Interferometry with independently prepared Bose-Einstein condensates
(T. Wasak, P. Szankowski, J. Chwedenczuk)
The value of an unknown parameter estmated from a series of experiments is inevitably burdened by the uncertainty. If the system, which is the subject of measurement, consists of classically correlated particles, this uncertainty is bounded by the shot-noise limit. To overcome this limitation, it is necessary to use an entangled state, which is usually prepared in a dedicated procedure. In this talk, it is shown that quantum correlations arising from the indistinguishability of bosons are a sufficient resource for the sub-shot-noise interferometry. To this end, an interferometer is considered, which operates on two independently prepared Bose-Einstein condensates with fluctuating numbers of particles. The sensitivity obtained from the measurement of the number of atoms is compared with the ultimate achievable bound. The main conclusion is that even in presence of major atom number fluctuations, an interferometer operating on two independently prepared condensates can give very high precision.

From dynamics of a single superfluid vortex to quantum turbulence in the unitary Fermi gas: results of time-dependent superfluid density functional theory
(G. Wlazłowski, A. Bulgac, M.M. Forbes, K.J. Roche)
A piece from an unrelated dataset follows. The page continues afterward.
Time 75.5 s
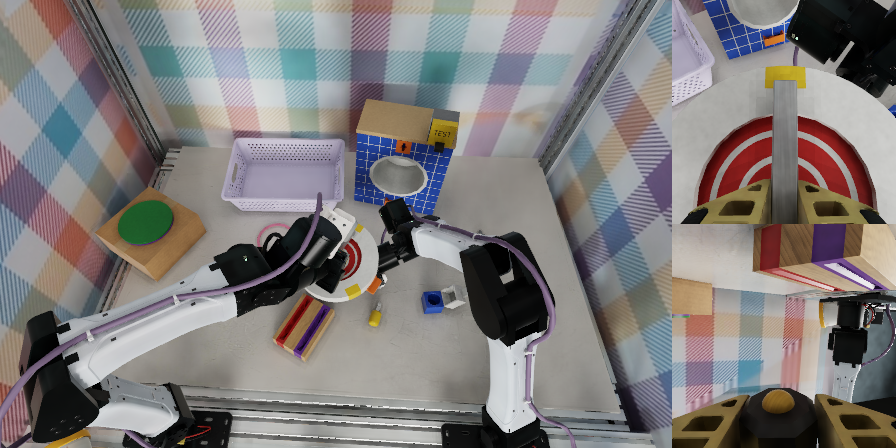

Quantized vortices are a hallmark of superfluids. Their generation, dynamics, evolution, and eventual decay have been studied experimentally for some six decades in liquid He and recently in Bose and Fermi cold atom systems. While life cycle of quantized vortices in Bose systems can be described by simple Gross-Pitaevskii equation, Fermi systems are more demanding where satisfactory description requires inclusion of many mechanisms for superfluid relaxation like various phonon processes or Cooper pair breaking. In this talk I will show that time-dependent superfluid density functional theory (TDDFT) in natural manner incorporates all these necessary ingredients. I will present numerical results for formation and dynamics of a superfluid vortex in the unitary Fermi gas and I will compare them with recent MIT experimental observations. Moreover, I will demonstrate how various vortex configurations, including quantum turbulent state, can be generated by using well established experimental techniques: laser stirring and phase imprinting.
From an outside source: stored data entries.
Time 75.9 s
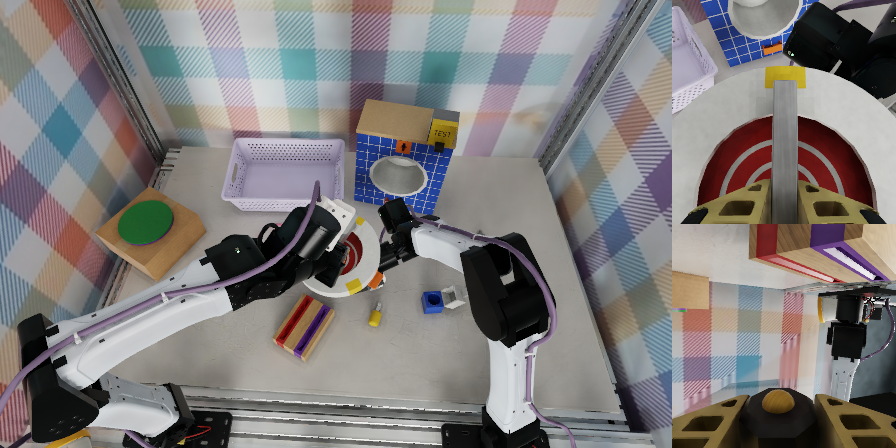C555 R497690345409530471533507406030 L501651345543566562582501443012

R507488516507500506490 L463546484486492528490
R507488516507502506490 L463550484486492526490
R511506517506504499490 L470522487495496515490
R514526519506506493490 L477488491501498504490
Classical and Quantum simulations of coupled quantum fields
(Fernando Quijandría, Juanjo García-Ripoll, David Zueco)
I will review our recent work on the ground state calculation for (non relativistic) coupled quantum fields based on continuous Matrix Product States (cMPS) [1]. The cMPS is a variational ansatz for the ground state of quantum field theories in one dimension. Our method will be applied to coupled atomic interacting gases. In particular, I will characterize the low-Energy effective theory and discuss the emergence of a global Lorentz Invariant symmetry. I will also report on different phases transitions in the coupled model. The cMPS theory is based on a mapping between the fields and zero-dimensional open systems (ancillas obeying a Lindblad equation). This physical point of view permits a new paradigm on the quantum simulation for fields, complementary to analogic or digital simulations. The idea is, instead the fields, to simulate the ancillas. In the talk, I will propose a quantum simulator of a phase transition in quantum fields within circuit QED architectures. I will finish by tracking the phase transition within the ancilla parameters.